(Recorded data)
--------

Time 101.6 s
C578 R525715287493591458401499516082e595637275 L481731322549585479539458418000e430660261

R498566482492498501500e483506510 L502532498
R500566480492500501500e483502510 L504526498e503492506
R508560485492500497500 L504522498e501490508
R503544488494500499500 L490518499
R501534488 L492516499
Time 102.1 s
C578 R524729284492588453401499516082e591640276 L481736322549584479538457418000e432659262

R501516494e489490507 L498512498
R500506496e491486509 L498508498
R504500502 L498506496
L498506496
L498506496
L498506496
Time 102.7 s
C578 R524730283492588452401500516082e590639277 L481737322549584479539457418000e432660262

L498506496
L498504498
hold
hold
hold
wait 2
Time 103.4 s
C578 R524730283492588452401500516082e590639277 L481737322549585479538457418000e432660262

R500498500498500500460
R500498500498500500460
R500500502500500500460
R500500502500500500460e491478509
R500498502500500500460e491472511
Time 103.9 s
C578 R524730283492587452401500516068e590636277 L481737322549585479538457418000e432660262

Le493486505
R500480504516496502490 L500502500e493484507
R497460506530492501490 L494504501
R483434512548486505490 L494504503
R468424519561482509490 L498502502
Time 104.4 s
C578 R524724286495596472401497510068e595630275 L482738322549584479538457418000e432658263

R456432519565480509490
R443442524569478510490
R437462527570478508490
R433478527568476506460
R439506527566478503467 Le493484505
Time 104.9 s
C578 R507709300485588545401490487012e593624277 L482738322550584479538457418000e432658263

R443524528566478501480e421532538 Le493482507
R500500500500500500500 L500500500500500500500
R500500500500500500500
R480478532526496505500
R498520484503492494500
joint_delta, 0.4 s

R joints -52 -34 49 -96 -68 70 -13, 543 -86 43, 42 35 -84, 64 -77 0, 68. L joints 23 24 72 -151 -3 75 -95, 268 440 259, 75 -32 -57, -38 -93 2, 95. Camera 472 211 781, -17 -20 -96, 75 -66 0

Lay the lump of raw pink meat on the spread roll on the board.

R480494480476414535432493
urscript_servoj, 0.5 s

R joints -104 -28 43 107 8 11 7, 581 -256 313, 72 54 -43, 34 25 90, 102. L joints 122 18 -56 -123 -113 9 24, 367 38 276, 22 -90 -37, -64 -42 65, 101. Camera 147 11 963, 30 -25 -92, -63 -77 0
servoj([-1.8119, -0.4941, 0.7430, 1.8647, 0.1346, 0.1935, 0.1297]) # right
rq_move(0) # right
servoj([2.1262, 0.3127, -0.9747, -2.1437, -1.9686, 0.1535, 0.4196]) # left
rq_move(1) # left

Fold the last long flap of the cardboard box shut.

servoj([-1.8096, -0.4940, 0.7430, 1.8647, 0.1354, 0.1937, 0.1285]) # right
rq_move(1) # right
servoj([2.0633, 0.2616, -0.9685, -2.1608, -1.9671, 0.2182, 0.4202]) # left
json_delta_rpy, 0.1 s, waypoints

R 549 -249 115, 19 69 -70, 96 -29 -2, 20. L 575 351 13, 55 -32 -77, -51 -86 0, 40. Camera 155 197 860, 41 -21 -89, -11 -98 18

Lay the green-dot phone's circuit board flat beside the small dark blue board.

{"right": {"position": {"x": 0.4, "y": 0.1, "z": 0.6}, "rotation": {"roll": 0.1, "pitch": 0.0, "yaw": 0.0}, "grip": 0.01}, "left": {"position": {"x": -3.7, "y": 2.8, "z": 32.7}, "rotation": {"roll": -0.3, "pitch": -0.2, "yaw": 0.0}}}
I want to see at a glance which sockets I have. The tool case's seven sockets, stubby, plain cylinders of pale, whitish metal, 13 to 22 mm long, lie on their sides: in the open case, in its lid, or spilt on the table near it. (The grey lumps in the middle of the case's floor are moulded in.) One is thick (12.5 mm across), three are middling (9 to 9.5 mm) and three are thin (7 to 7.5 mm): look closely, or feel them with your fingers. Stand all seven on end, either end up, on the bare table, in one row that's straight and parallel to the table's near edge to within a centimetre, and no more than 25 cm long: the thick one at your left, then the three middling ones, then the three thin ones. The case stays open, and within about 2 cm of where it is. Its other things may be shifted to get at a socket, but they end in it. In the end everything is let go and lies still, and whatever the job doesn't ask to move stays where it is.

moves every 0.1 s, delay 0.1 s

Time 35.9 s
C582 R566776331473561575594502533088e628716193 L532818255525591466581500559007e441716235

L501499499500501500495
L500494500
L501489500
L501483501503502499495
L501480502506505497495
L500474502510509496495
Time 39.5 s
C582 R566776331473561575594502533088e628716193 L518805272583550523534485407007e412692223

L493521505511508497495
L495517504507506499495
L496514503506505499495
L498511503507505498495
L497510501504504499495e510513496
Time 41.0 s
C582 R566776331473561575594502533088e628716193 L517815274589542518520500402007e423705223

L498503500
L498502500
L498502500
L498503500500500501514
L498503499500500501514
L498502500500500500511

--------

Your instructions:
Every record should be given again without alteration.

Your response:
Time 101.6 s
C578 R525715287493591458401499516082e595637275 L481731322549585479539458418000e430660261

R498566482492498501500e483506510 L502532498
R500566480492500501500e483502510 L504526498e503492506
R508560485492500497500 L504522498e501490508
R503544488494500499500 L490518499
R501534488 L492516499
Time 102.1 s
C578 R524729284492588453401499516082e591640276 L481736322549584479538457418000e432659262

R501516494e489490507 L498512498
R500506496e491486509 L498508498
R504500502 L498506496
L498506496
L498506496
L498506496
Time 102.7 s
C578 R524730283492588452401500516082e590639277 L481737322549584479539457418000e432660262

L498506496
L498504498
hold
hold
hold
wait 2
Time 103.4 s
C578 R524730283492588452401500516082e590639277 L481737322549585479538457418000e432660262

R500498500498500500460
R500498500498500500460
R500500502500500500460
R500500502500500500460e491478509
R500498502500500500460e491472511
Time 103.9 s
C578 R524730283492587452401500516068e590636277 L481737322549585479538457418000e432660262

Le493486505
R500480504516496502490 L500502500e493484507
R497460506530492501490 L494504501
R483434512548486505490 L494504503
R468424519561482509490 L498502502
Time 104.4 s
C578 R524724286495596472401497510068e595630275 L482738322549584479538457418000e432658263

R456432519565480509490
R443442524569478510490
R437462527570478508490
R433478527568476506460
R439506527566478503467 Le493484505
Time 104.9 s
C578 R507709300485588545401490487012e593624277 L482738322550584479538457418000e432658263

R443524528566478501480e421532538 Le493482507
R500500500500500500500 L500500500500500500500
R500500500500500500500
R480478532526496505500
R498520484503492494500
joint_delta, 0.4 s

R joints -52 -34 49 -96 -68 70 -13, 543 -86 43, 42 35 -84, 64 -77 0, 68. L joints 23 24 72 -151 -3 75 -95, 268 440 259, 75 -32 -57, -38 -93 2, 95. Camera 472 211 781, -17 -20 -96, 75 -66 0

Lay the lump of raw pink meat on the spread roll on the board.

R480494480476414535432493
urscript_servoj, 0.5 s

R joints -104 -28 43 107 8 11 7, 581 -256 313, 72 54 -43, 34 25 90, 102. L joints 122 18 -56 -123 -113 9 24, 367 38 276, 22 -90 -37, -64 -42 65, 101. Camera 147 11 963, 30 -25 -92, -63 -77 0
servoj([-1.8119, -0.4941, 0.7430, 1.8647, 0.1346, 0.1935, 0.1297]) # right
rq_move(0) # right
servoj([2.1262, 0.3127, -0.9747, -2.1437, -1.9686, 0.1535, 0.4196]) # left
rq_move(1) # left

Fold the last long flap of the cardboard box shut.

servoj([-1.8096, -0.4940, 0.7430, 1.8647, 0.1354, 0.1937, 0.1285]) # right
rq_move(1) # right
servoj([2.0633, 0.2616, -0.9685, -2.1608, -1.9671, 0.2182, 0.4202]) # left
json_delta_rpy, 0.1 s, waypoints

R 549 -249 115, 19 69 -70, 96 -29 -2, 20. L 575 351 13, 55 -32 -77, -51 -86 0, 40. Camera 155 197 860, 41 -21 -89, -11 -98 18

Lay the green-dot phone's circuit board flat beside the small dark blue board.

{"right": {"position": {"x": 0.4, "y": 0.1, "z": 0.6}, "rotation": {"roll": 0.1, "pitch": 0.0, "yaw": 0.0}, "grip": 0.01}, "left": {"position": {"x": -3.7, "y": 2.8, "z": 32.7}, "rotation": {"roll": -0.3, "pitch": -0.2, "yaw": 0.0}}}
I want to see at a glance which sockets I have. The tool case's seven sockets, stubby, plain cylinders of pale, whitish metal, 13 to 22 mm long, lie on their sides: in the open case, in its lid, or spilt on the table near it. (The grey lumps in the middle of the case's floor are moulded in.) One is thick (12.5 mm across), three are middling (9 to 9.5 mm) and three are thin (7 to 7.5 mm): look closely, or feel them with your fingers. Stand all seven on end, either end up, on the bare table, in one row that's straight and parallel to the table's near edge to within a centimetre, and no more than 25 cm long: the thick one at your left, then the three middling ones, then the three thin ones. The case stays open, and within about 2 cm of where it is. Its other things may be shifted to get at a socket, but they end in it. In the end everything is let go and lies still, and whatever the job doesn't ask to move stays where it is.

moves every 0.1 s, delay 0.1 s

Time 35.9 s
C582 R566776331473561575594502533088e628716193 L532818255525591466581500559007e441716235

L501499499500501500495
L500494500
L501489500
L501483501503502499495
L501480502506505497495
L500474502510509496495
Time 39.5 s
C582 R566776331473561575594502533088e628716193 L518805272583550523534485407007e412692223

L493521505511508497495
L495517504507506499495
L496514503506505499495
L498511503507505498495
L497510501504504499495e510513496
Time 41.0 s
C582 R566776331473561575594502533088e628716193 L517815274589542518520500402007e423705223

L498503500
L498502500
L498502500
L498503500500500501514
L498503499500500501514
L498502500500500500511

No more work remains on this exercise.